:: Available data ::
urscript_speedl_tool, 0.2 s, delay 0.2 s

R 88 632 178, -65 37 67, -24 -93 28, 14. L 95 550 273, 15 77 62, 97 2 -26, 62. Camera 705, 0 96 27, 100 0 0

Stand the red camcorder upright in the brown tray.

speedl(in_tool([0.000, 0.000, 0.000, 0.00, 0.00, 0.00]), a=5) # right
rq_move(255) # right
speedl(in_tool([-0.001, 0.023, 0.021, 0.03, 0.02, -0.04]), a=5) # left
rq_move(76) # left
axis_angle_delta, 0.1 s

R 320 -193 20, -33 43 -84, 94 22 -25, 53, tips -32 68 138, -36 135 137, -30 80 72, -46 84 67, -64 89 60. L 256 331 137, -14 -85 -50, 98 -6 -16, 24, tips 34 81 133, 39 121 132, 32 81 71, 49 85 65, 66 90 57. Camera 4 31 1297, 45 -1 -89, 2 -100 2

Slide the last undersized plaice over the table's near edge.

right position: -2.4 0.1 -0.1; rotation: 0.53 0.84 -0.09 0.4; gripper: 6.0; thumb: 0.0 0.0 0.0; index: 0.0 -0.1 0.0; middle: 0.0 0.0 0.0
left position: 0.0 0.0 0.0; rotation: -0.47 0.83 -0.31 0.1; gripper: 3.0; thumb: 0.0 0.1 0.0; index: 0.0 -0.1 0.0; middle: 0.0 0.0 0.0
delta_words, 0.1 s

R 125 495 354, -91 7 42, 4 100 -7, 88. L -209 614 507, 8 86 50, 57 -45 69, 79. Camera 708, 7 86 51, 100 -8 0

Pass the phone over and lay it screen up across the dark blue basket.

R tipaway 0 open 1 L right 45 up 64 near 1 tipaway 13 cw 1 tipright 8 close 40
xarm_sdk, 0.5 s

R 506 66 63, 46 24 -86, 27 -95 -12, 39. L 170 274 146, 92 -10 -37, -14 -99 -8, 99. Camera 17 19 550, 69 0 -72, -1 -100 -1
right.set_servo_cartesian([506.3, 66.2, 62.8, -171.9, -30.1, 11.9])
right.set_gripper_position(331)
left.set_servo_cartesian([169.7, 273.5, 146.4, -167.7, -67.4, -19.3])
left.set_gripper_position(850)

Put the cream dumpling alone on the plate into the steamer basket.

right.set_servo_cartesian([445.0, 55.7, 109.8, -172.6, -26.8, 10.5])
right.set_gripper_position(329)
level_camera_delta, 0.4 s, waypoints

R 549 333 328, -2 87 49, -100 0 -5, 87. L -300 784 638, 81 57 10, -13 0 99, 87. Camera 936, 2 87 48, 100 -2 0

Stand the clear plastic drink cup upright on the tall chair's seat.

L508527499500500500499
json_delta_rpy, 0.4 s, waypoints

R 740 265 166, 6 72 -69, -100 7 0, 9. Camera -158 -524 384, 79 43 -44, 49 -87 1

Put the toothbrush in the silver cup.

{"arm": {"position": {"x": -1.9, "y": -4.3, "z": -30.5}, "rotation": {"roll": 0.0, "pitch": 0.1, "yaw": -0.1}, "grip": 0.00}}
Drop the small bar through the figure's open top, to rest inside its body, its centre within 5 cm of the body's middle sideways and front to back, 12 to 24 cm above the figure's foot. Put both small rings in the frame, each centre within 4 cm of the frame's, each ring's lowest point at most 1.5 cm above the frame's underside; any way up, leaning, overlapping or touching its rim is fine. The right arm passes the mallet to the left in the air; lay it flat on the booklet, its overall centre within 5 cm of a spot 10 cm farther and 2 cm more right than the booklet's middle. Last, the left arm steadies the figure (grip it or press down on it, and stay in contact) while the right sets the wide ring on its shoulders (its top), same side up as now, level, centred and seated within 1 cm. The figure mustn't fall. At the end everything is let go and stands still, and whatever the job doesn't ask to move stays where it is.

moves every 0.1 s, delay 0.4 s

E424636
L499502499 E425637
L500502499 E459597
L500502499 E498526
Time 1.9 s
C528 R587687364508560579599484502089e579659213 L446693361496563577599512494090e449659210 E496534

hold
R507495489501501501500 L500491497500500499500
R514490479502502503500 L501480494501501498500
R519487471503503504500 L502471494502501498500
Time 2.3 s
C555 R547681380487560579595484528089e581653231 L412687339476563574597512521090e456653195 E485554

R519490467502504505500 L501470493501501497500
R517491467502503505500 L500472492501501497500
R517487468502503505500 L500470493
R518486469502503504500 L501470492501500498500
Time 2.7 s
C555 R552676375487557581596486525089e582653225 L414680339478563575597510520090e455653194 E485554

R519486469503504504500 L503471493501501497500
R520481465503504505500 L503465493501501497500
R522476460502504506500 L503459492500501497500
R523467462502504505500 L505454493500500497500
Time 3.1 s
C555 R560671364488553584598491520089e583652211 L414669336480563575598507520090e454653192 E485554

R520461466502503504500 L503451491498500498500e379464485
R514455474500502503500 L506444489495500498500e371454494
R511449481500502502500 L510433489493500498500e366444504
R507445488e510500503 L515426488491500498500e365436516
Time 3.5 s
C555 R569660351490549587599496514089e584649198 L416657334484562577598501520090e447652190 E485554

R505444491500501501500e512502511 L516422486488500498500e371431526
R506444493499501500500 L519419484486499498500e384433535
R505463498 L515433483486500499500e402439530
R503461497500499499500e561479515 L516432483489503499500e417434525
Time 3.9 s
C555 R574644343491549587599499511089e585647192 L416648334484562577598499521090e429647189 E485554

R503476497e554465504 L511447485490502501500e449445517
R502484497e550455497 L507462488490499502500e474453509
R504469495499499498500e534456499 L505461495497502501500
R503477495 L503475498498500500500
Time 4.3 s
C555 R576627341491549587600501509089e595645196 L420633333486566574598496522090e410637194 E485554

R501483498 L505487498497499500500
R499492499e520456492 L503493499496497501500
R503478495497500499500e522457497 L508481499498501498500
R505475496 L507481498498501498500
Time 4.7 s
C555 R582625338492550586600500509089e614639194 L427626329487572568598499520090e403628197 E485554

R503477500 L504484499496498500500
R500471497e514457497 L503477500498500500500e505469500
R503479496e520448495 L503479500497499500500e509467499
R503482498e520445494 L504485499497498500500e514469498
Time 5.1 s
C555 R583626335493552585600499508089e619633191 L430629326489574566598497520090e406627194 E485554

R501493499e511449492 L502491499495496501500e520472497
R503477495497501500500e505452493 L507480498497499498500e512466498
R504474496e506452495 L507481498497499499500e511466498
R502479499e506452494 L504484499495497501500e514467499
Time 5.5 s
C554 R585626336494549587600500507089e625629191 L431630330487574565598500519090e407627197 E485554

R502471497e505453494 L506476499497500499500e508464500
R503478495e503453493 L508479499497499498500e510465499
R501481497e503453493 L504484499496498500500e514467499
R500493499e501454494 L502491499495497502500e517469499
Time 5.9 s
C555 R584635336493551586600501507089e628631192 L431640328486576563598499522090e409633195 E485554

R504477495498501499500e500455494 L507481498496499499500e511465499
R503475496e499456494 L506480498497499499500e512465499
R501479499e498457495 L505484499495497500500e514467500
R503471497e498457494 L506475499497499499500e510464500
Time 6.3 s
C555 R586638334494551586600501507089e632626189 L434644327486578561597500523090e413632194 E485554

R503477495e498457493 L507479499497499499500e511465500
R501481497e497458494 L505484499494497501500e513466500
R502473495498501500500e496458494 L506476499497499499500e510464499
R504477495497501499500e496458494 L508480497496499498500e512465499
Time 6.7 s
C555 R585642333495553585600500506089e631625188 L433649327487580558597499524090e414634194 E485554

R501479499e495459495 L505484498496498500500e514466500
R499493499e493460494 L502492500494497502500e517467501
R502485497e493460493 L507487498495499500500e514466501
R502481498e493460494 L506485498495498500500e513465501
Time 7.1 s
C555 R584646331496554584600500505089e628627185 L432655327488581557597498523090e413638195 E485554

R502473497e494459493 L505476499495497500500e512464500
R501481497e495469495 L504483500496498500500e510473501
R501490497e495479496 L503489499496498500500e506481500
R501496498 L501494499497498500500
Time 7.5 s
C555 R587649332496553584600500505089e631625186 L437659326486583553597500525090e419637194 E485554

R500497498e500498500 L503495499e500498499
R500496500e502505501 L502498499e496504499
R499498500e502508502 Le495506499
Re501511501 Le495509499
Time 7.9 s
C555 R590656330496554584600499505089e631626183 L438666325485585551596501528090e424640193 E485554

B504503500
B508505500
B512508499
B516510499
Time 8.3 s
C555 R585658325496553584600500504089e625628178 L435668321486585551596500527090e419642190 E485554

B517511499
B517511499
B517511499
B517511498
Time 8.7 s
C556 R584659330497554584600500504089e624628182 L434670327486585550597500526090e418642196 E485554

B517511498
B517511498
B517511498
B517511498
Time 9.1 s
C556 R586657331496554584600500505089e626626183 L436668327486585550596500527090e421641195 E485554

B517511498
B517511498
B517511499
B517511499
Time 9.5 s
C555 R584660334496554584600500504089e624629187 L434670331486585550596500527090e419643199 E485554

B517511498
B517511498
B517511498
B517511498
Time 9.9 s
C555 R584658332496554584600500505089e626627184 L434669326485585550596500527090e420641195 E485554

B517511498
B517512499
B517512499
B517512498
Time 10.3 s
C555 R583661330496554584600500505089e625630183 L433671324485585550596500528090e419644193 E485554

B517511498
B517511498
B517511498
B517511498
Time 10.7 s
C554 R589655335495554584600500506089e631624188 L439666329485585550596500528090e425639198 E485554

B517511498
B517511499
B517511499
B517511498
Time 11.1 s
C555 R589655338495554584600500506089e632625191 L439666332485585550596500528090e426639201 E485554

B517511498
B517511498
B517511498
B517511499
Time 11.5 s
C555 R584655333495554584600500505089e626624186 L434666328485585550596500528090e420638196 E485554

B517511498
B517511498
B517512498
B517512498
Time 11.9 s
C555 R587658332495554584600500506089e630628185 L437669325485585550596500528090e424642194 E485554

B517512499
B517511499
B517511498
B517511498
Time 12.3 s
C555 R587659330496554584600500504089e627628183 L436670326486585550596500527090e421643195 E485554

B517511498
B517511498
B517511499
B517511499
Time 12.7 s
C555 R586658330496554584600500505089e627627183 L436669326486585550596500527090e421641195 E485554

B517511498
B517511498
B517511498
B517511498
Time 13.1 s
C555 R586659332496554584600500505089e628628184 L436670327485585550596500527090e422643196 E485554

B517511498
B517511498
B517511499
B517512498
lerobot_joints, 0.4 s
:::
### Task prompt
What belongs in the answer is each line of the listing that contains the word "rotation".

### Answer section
right position: -2.4 0.1 -0.1; rotation: 0.53 0.84 -0.09 0.4; gripper: 6.0; thumb: 0.0 0.0 0.0; index: 0.0 -0.1 0.0; middle: 0.0 0.0 0.0
left position: 0.0 0.0 0.0; rotation: -0.47 0.83 -0.31 0.1; gripper: 3.0; thumb: 0.0 0.1 0.0; index: 0.0 -0.1 0.0; middle: 0.0 0.0 0.0
{"arm": {"position": {"x": -1.9, "y": -4.3, "z": -30.5}, "rotation": {"roll": 0.0, "pitch": 0.1, "yaw": -0.1}, "grip": 0.00}}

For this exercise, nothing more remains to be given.